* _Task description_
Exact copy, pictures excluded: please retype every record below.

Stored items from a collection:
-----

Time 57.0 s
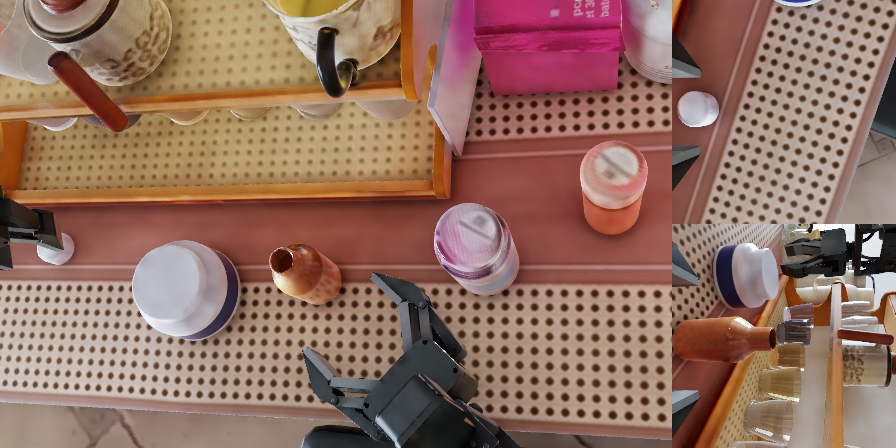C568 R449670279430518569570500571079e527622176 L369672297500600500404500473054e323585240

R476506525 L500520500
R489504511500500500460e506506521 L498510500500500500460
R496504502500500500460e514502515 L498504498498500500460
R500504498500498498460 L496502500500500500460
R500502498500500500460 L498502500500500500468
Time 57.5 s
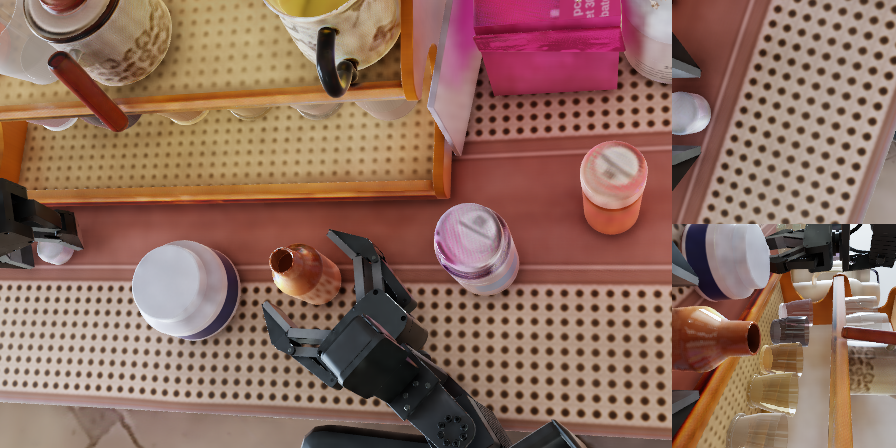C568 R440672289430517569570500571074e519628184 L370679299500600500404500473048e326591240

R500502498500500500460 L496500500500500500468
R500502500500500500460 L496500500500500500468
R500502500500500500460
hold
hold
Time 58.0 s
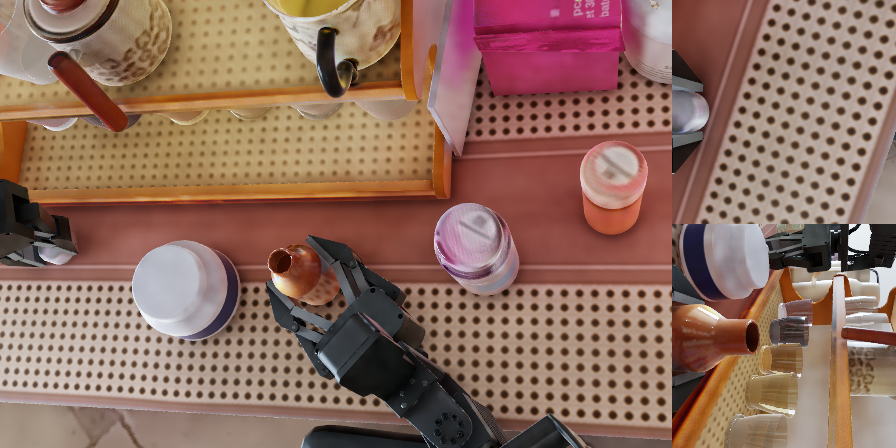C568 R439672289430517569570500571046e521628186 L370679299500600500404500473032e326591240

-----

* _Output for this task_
Time 57.0 s
C568 R449670279430518569570500571079e527622176 L369672297500600500404500473054e323585240

R476506525 L500520500
R489504511500500500460e506506521 L498510500500500500460
R496504502500500500460e514502515 L498504498498500500460
R500504498500498498460 L496502500500500500460
R500502498500500500460 L498502500500500500468
Time 57.5 s
C568 R440672289430517569570500571074e519628184 L370679299500600500404500473048e326591240

R500502498500500500460 L496500500500500500468
R500502500500500500460 L496500500500500500468
R500502500500500500460
hold
hold
Time 58.0 s
C568 R439672289430517569570500571046e521628186 L370679299500600500404500473032e326591240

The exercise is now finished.